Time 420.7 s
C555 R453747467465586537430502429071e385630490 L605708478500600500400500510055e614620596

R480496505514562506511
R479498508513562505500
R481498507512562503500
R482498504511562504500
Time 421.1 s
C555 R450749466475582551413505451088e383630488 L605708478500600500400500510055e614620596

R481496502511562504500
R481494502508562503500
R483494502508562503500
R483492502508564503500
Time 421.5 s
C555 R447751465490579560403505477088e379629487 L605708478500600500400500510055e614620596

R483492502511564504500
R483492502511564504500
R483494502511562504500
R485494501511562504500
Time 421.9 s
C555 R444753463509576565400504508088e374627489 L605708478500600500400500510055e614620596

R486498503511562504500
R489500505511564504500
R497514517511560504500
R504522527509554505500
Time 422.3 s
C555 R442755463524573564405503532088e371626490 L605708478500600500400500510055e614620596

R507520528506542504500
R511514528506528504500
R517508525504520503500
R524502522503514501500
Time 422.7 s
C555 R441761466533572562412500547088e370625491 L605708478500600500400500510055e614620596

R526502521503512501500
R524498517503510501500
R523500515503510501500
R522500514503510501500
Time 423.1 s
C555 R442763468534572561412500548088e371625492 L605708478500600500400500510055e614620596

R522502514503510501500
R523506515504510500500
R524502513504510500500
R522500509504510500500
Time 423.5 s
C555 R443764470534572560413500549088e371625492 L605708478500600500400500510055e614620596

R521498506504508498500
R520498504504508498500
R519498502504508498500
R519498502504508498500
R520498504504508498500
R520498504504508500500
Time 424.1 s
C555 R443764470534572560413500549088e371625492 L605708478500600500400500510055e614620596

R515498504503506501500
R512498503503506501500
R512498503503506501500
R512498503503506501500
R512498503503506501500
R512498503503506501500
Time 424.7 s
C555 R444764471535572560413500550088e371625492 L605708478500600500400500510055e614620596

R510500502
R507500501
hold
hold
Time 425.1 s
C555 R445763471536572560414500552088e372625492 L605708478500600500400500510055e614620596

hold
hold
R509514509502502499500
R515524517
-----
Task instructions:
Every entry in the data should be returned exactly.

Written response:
Time 420.7 s
C555 R453747467465586537430502429071e385630490 L605708478500600500400500510055e614620596

R480496505514562506511
R479498508513562505500
R481498507512562503500
R482498504511562504500
Time 421.1 s
C555 R450749466475582551413505451088e383630488 L605708478500600500400500510055e614620596

R481496502511562504500
R481494502508562503500
R483494502508562503500
R483492502508564503500
Time 421.5 s
C555 R447751465490579560403505477088e379629487 L605708478500600500400500510055e614620596

R483492502511564504500
R483492502511564504500
R483494502511562504500
R485494501511562504500
Time 421.9 s
C555 R444753463509576565400504508088e374627489 L605708478500600500400500510055e614620596

R486498503511562504500
R489500505511564504500
R497514517511560504500
R504522527509554505500
Time 422.3 s
C555 R442755463524573564405503532088e371626490 L605708478500600500400500510055e614620596

R507520528506542504500
R511514528506528504500
R517508525504520503500
R524502522503514501500
Time 422.7 s
C555 R441761466533572562412500547088e370625491 L605708478500600500400500510055e614620596

R526502521503512501500
R524498517503510501500
R523500515503510501500
R522500514503510501500
Time 423.1 s
C555 R442763468534572561412500548088e371625492 L605708478500600500400500510055e614620596

R522502514503510501500
R523506515504510500500
R524502513504510500500
R522500509504510500500
Time 423.5 s
C555 R443764470534572560413500549088e371625492 L605708478500600500400500510055e614620596

R521498506504508498500
R520498504504508498500
R519498502504508498500
R519498502504508498500
R520498504504508498500
R520498504504508500500
Time 424.1 s
C555 R443764470534572560413500549088e371625492 L605708478500600500400500510055e614620596

R515498504503506501500
R512498503503506501500
R512498503503506501500
R512498503503506501500
R512498503503506501500
R512498503503506501500
Time 424.7 s
C555 R444764471535572560413500550088e371625492 L605708478500600500400500510055e614620596

R510500502
R507500501
hold
hold
Time 425.1 s
C555 R445763471536572560414500552088e372625492 L605708478500600500400500510055e614620596

hold
hold
R509514509502502499500
R515524517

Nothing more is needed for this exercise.